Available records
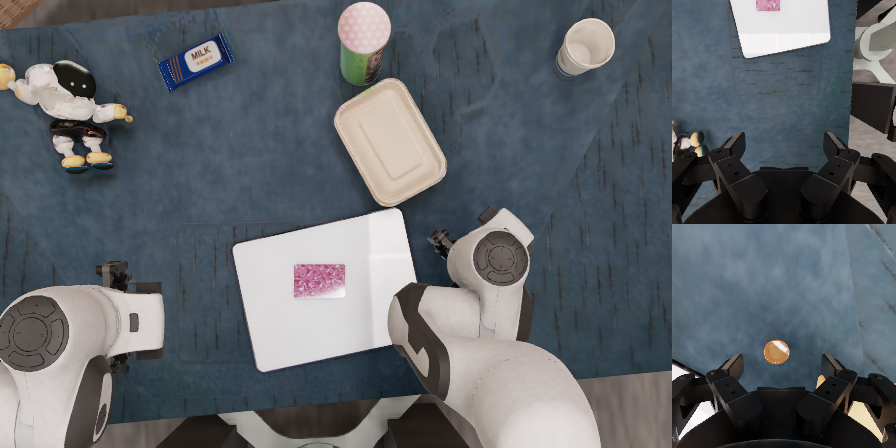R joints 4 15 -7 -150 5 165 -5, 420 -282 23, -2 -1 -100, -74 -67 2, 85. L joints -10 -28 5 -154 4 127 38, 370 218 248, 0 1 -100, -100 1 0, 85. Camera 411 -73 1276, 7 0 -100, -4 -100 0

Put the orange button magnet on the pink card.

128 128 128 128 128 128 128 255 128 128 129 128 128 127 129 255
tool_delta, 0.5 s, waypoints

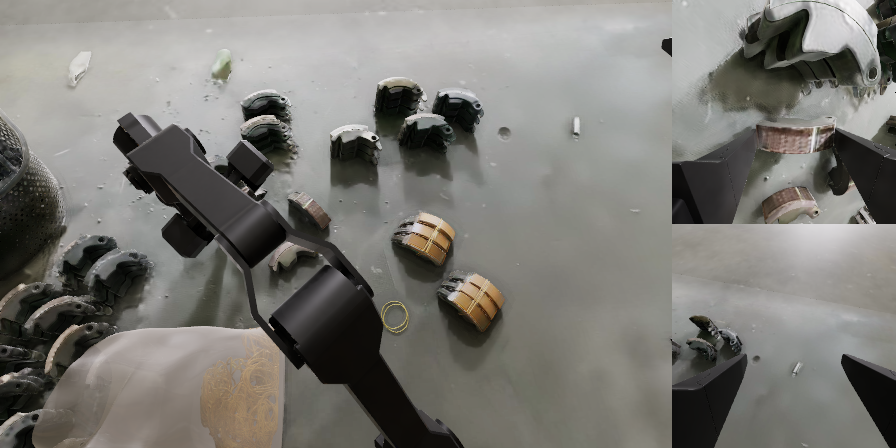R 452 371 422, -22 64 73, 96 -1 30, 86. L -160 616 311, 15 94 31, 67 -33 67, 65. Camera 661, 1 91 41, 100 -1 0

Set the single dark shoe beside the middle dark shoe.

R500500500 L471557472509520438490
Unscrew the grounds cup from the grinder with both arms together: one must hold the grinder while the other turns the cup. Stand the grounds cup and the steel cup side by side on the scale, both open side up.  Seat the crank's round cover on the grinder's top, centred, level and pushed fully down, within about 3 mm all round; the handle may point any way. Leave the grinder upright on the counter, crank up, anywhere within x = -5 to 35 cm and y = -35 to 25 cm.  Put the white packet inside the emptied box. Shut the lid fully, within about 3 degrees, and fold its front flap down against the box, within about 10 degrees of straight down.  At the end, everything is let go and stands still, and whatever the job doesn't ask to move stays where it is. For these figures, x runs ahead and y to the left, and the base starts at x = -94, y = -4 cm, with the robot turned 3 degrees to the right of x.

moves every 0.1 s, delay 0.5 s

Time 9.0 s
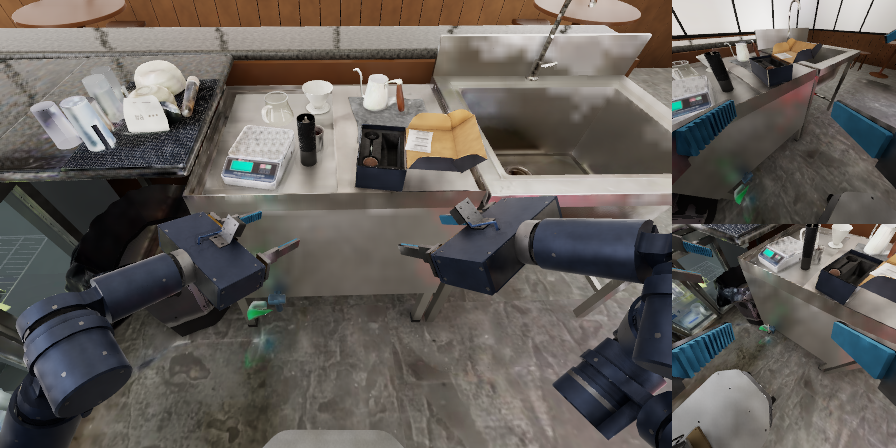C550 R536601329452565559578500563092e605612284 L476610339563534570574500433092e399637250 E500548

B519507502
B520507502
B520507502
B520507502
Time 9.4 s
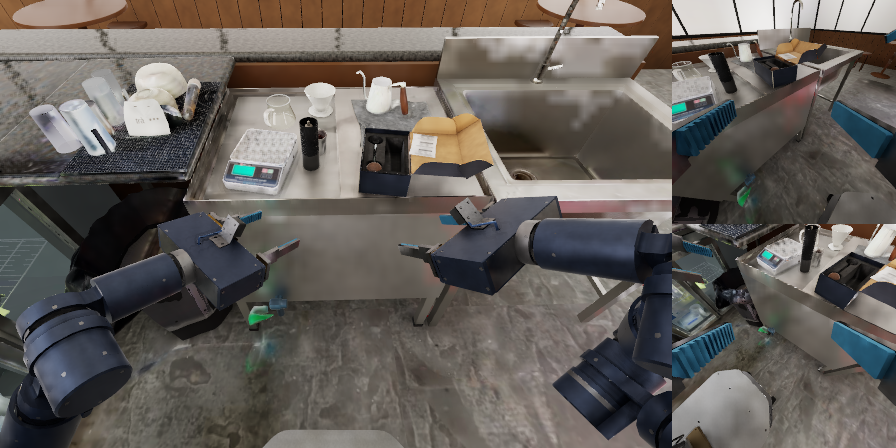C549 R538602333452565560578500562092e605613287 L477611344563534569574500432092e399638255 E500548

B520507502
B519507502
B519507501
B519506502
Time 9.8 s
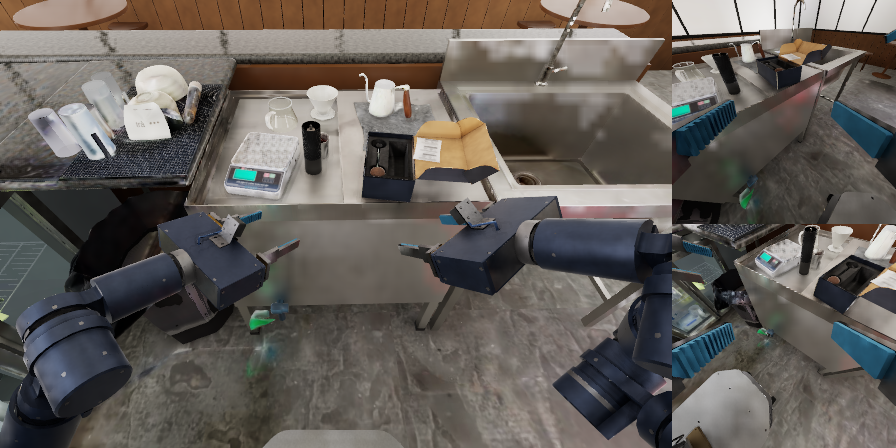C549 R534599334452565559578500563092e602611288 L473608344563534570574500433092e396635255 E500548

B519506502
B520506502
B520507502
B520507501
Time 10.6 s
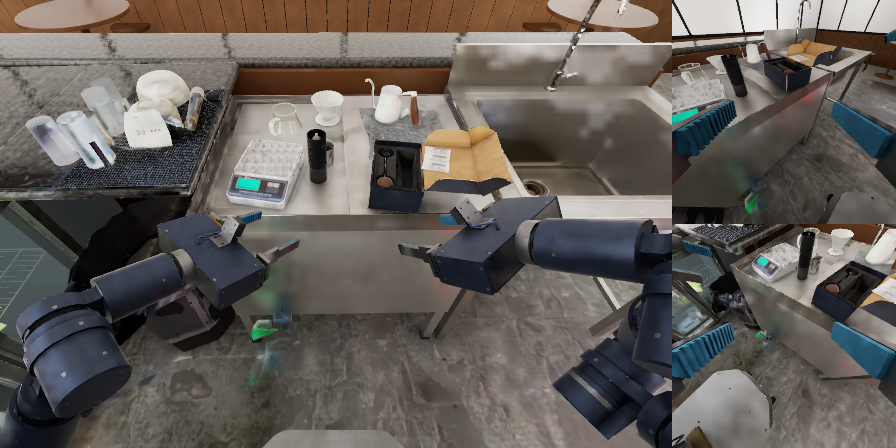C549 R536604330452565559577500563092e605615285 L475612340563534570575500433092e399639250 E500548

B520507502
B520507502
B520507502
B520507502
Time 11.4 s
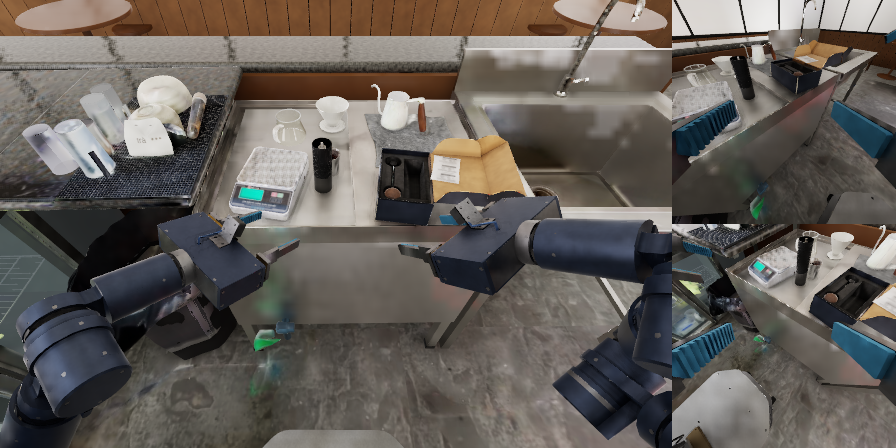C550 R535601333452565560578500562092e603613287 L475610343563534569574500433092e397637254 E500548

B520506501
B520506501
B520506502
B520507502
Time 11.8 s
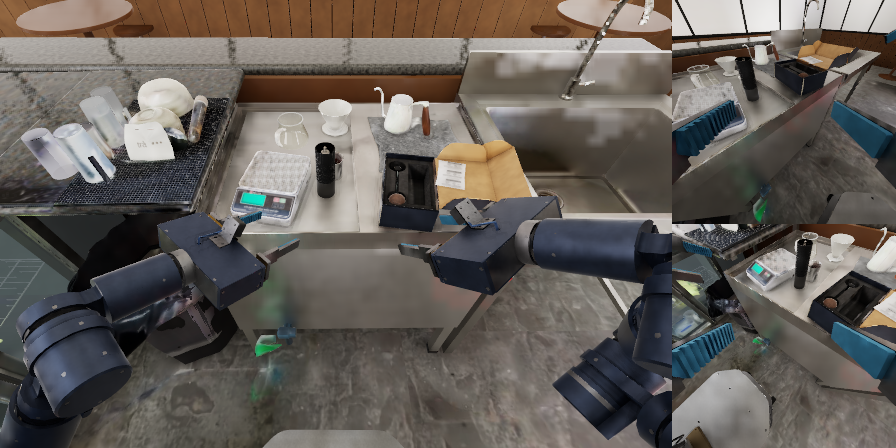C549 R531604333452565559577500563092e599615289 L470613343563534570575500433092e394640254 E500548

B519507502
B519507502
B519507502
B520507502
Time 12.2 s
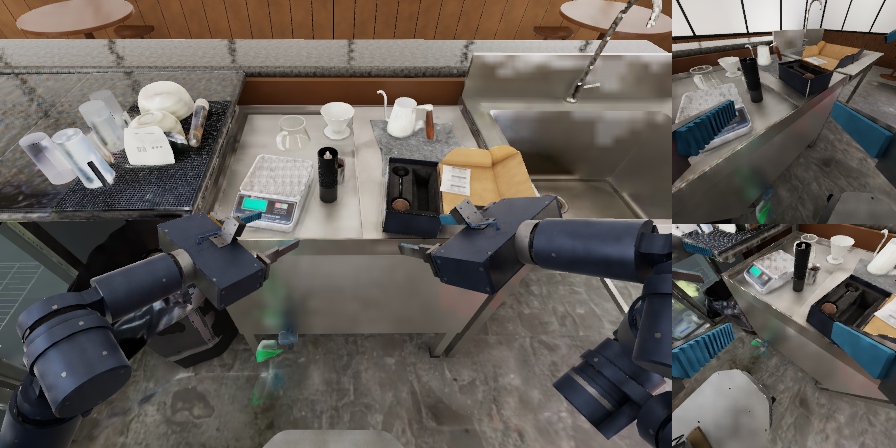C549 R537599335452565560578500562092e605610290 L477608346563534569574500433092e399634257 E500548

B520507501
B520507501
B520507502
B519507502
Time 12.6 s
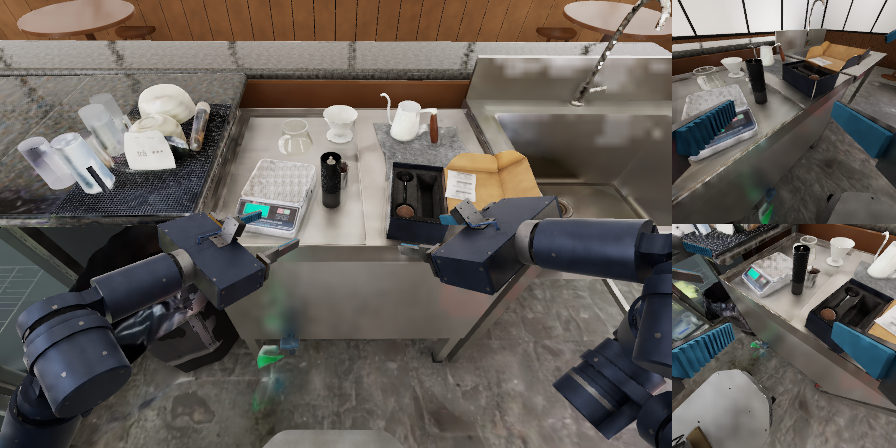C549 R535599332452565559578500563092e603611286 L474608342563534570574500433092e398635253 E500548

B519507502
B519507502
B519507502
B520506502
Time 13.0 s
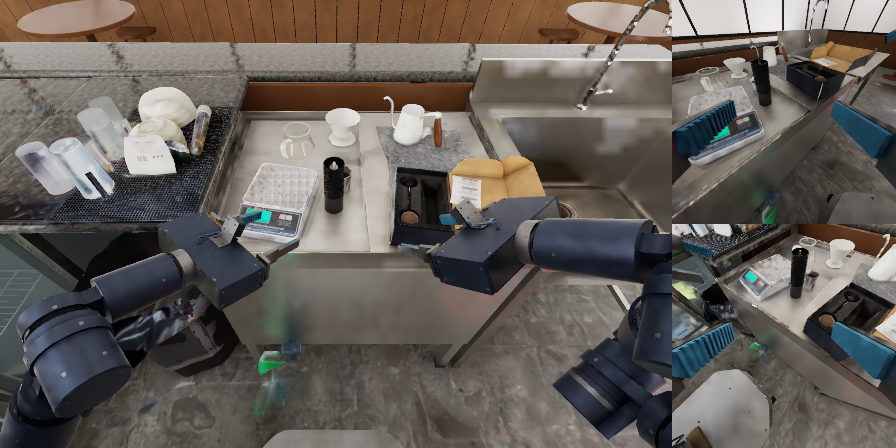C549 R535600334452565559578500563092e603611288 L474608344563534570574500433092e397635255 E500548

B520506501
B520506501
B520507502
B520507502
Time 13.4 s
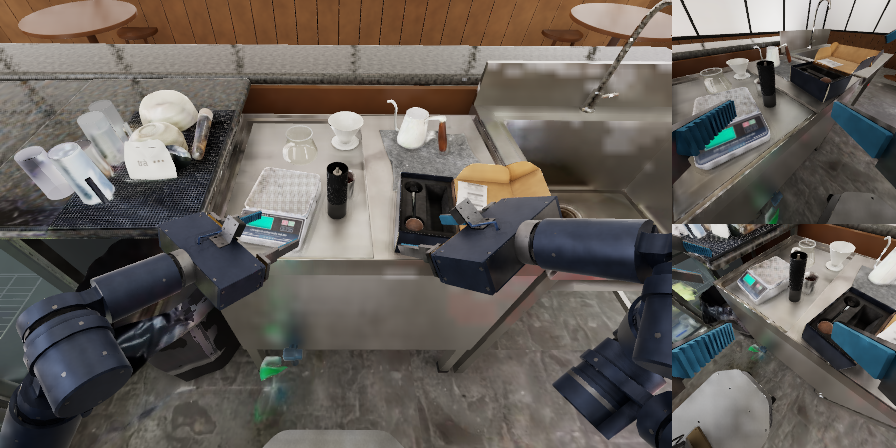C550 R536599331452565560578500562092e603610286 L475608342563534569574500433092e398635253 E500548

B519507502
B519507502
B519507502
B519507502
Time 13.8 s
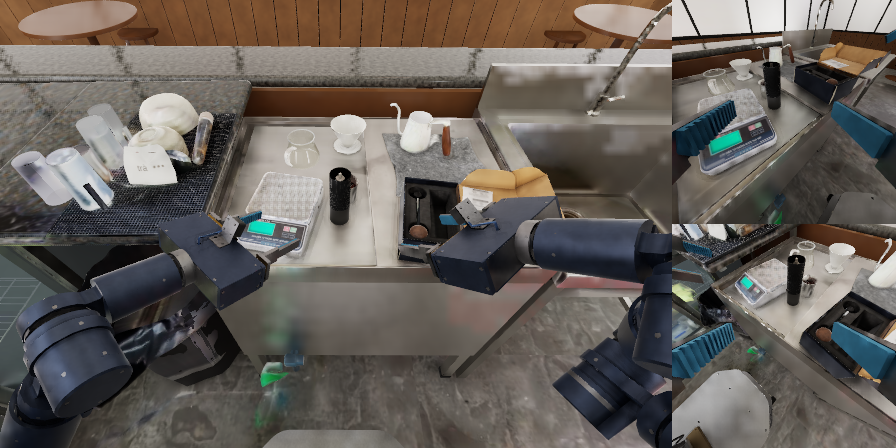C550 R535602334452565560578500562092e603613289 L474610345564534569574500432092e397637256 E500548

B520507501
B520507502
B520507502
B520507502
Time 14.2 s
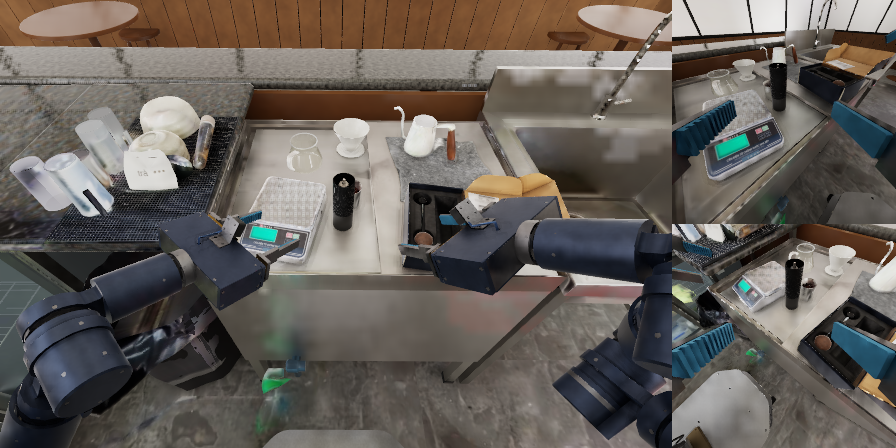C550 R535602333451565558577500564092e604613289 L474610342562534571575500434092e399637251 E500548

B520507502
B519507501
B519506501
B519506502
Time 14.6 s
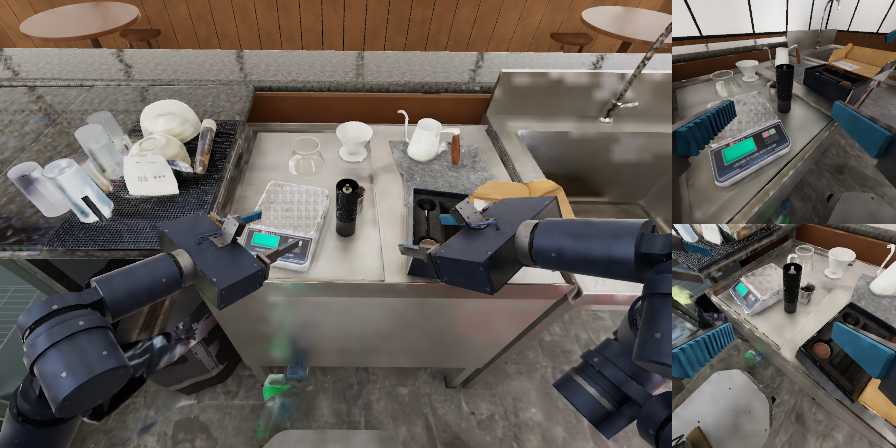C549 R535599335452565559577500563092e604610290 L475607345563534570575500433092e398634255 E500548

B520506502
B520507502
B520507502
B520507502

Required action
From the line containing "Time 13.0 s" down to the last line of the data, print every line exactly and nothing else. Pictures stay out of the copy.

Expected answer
Time 13.0 s
C549 R535600334452565559578500563092e603611288 L474608344563534570574500433092e397635255 E500548

B520506501
B520506501
B520507502
B520507502
Time 13.4 s
C550 R536599331452565560578500562092e603610286 L475608342563534569574500433092e398635253 E500548

B519507502
B519507502
B519507502
B519507502
Time 13.8 s
C550 R535602334452565560578500562092e603613289 L474610345564534569574500432092e397637256 E500548

B520507501
B520507502
B520507502
B520507502
Time 14.2 s
C550 R535602333451565558577500564092e604613289 L474610342562534571575500434092e399637251 E500548

B520507502
B519507501
B519506501
B519506502
Time 14.6 s
C549 R535599335452565559577500563092e604610290 L475607345563534570575500433092e398634255 E500548

B520506502
B520507502
B520507502
B520507502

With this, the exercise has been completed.